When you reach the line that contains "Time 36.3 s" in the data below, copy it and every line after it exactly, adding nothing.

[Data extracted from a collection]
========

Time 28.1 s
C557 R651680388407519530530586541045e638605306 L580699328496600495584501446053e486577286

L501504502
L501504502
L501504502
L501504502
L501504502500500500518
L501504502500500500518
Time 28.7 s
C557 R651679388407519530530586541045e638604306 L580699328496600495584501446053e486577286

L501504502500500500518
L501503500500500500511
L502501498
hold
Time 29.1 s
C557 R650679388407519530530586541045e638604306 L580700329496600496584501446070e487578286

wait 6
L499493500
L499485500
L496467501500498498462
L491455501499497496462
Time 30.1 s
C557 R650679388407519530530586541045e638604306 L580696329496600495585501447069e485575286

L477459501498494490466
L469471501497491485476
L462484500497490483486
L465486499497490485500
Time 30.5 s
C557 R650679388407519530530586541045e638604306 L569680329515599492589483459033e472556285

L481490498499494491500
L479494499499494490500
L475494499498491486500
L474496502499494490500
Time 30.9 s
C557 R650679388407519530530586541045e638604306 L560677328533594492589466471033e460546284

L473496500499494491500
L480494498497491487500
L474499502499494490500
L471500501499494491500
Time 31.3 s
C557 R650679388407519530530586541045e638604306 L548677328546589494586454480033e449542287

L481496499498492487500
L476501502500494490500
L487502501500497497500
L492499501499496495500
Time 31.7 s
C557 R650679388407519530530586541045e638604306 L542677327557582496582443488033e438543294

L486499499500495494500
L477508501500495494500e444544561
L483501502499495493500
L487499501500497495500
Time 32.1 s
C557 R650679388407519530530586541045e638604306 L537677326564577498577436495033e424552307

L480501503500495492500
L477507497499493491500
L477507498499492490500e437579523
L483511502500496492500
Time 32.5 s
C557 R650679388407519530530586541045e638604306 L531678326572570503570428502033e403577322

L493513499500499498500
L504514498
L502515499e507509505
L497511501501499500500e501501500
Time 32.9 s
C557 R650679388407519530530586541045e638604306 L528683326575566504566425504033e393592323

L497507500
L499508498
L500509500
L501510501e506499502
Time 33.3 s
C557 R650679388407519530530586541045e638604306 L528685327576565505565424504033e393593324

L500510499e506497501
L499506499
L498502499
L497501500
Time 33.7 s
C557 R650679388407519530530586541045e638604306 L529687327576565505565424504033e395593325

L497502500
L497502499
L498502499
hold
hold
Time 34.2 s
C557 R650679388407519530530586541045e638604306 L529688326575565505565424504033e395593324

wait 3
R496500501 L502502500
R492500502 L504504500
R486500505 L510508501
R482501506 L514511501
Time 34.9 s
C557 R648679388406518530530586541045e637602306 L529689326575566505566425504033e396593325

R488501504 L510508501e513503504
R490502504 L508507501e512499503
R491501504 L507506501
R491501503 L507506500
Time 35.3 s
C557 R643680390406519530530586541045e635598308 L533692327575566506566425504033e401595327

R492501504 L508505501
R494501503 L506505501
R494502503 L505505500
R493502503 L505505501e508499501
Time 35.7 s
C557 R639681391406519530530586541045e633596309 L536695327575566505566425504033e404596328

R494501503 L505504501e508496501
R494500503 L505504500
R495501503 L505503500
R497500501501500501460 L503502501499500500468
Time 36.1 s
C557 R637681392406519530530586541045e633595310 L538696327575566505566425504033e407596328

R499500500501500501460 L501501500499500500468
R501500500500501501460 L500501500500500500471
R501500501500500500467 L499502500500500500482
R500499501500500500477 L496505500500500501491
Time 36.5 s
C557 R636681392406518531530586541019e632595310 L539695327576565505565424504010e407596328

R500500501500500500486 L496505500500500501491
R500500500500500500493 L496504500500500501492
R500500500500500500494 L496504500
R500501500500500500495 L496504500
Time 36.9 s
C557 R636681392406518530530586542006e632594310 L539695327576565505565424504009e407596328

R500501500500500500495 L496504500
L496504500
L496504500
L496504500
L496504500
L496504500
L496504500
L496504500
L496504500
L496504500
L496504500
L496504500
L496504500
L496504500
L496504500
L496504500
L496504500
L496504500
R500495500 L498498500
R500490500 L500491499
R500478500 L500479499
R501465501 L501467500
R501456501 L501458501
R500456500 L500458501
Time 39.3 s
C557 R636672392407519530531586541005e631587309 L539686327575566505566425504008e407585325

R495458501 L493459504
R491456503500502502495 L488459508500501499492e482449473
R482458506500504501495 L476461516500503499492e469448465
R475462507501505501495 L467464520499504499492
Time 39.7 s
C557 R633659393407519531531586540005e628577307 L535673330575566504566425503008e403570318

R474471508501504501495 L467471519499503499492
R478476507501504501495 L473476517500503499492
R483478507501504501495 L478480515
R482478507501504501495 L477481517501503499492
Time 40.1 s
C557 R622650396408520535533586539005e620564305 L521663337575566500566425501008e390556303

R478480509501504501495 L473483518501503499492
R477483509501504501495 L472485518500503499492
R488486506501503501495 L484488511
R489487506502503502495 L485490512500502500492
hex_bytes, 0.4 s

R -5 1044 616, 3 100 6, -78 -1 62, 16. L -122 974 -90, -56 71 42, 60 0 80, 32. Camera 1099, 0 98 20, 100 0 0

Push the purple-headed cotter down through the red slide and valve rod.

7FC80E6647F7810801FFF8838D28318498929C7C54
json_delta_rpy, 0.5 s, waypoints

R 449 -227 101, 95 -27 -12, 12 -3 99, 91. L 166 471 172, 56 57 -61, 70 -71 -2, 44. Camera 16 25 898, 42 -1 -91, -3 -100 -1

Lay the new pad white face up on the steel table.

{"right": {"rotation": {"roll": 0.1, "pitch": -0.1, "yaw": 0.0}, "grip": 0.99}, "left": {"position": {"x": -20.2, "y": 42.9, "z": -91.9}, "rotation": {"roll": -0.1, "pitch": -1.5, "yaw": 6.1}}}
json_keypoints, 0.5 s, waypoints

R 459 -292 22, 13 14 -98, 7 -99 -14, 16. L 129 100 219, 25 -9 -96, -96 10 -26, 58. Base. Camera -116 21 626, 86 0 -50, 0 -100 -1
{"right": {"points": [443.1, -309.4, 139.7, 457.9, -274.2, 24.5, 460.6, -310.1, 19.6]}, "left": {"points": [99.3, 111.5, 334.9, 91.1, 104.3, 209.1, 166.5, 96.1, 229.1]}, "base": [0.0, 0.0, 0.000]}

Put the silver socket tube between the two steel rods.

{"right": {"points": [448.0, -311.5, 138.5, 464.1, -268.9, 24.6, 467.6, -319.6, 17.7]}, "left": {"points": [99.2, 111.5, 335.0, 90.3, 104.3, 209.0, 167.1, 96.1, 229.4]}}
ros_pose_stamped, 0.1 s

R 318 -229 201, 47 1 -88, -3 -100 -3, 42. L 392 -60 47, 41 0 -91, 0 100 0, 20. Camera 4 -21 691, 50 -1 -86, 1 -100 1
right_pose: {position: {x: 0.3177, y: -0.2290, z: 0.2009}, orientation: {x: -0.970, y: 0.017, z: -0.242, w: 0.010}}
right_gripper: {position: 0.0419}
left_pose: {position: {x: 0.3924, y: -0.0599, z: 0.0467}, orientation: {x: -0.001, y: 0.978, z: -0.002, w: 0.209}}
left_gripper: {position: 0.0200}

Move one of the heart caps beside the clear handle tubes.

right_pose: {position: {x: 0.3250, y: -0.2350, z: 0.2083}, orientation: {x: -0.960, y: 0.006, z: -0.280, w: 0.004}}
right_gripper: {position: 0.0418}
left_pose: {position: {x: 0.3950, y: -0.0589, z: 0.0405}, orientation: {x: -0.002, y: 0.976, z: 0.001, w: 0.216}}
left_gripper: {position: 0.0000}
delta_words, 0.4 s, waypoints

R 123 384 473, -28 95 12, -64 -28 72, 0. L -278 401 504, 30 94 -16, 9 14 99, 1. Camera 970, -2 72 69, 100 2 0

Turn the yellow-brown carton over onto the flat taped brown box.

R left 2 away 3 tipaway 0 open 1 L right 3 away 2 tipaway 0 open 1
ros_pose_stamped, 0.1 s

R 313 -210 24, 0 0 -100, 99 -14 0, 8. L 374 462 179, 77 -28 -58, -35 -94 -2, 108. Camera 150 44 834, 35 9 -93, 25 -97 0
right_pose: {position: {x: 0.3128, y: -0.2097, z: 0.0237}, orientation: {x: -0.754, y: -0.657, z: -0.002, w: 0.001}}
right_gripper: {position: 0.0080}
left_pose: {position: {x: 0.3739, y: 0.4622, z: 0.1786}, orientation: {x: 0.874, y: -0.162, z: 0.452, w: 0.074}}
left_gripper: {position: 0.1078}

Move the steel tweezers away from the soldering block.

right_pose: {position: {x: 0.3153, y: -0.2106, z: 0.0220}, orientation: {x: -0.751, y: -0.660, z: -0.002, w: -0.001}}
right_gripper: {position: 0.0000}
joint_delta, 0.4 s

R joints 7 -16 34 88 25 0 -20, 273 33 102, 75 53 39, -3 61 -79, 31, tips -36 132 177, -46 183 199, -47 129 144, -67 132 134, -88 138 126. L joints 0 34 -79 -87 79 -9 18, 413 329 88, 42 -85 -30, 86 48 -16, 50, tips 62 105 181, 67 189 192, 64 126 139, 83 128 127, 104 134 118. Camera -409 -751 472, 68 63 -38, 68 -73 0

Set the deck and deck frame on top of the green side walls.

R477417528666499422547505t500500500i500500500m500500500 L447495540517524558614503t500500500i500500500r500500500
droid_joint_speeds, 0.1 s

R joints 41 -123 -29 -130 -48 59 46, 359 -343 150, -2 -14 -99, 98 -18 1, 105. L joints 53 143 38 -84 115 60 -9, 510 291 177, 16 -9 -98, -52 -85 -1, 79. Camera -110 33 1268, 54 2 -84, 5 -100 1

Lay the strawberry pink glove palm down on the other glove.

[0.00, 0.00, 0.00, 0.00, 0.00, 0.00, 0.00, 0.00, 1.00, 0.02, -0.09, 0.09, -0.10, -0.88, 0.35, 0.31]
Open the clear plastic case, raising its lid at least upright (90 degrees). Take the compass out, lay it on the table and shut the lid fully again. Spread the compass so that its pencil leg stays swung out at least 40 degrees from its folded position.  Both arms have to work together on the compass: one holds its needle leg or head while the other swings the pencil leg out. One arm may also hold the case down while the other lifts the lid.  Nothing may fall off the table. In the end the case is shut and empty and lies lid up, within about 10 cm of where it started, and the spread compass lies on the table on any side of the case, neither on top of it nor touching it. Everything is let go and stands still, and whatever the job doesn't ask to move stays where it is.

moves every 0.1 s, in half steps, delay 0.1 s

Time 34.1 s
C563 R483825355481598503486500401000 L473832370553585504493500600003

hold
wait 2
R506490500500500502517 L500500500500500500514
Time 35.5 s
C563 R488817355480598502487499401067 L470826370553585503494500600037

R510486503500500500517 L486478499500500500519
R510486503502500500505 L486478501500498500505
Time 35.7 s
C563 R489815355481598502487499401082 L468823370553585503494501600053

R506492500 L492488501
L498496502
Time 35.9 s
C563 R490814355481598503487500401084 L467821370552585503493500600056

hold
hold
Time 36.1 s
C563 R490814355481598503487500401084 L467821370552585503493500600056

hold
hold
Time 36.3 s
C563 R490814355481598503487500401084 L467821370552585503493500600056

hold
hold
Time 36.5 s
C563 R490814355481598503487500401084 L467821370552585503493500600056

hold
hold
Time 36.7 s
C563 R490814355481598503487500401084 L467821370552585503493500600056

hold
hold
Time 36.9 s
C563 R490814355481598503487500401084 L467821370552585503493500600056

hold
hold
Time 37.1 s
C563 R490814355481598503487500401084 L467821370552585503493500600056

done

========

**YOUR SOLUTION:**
Time 36.3 s
C563 R490814355481598503487500401084 L467821370552585503493500600056

hold
hold
Time 36.5 s
C563 R490814355481598503487500401084 L467821370552585503493500600056

hold
hold
Time 36.7 s
C563 R490814355481598503487500401084 L467821370552585503493500600056

hold
hold
Time 36.9 s
C563 R490814355481598503487500401084 L467821370552585503493500600056

hold
hold
Time 37.1 s
C563 R490814355481598503487500401084 L467821370552585503493500600056

done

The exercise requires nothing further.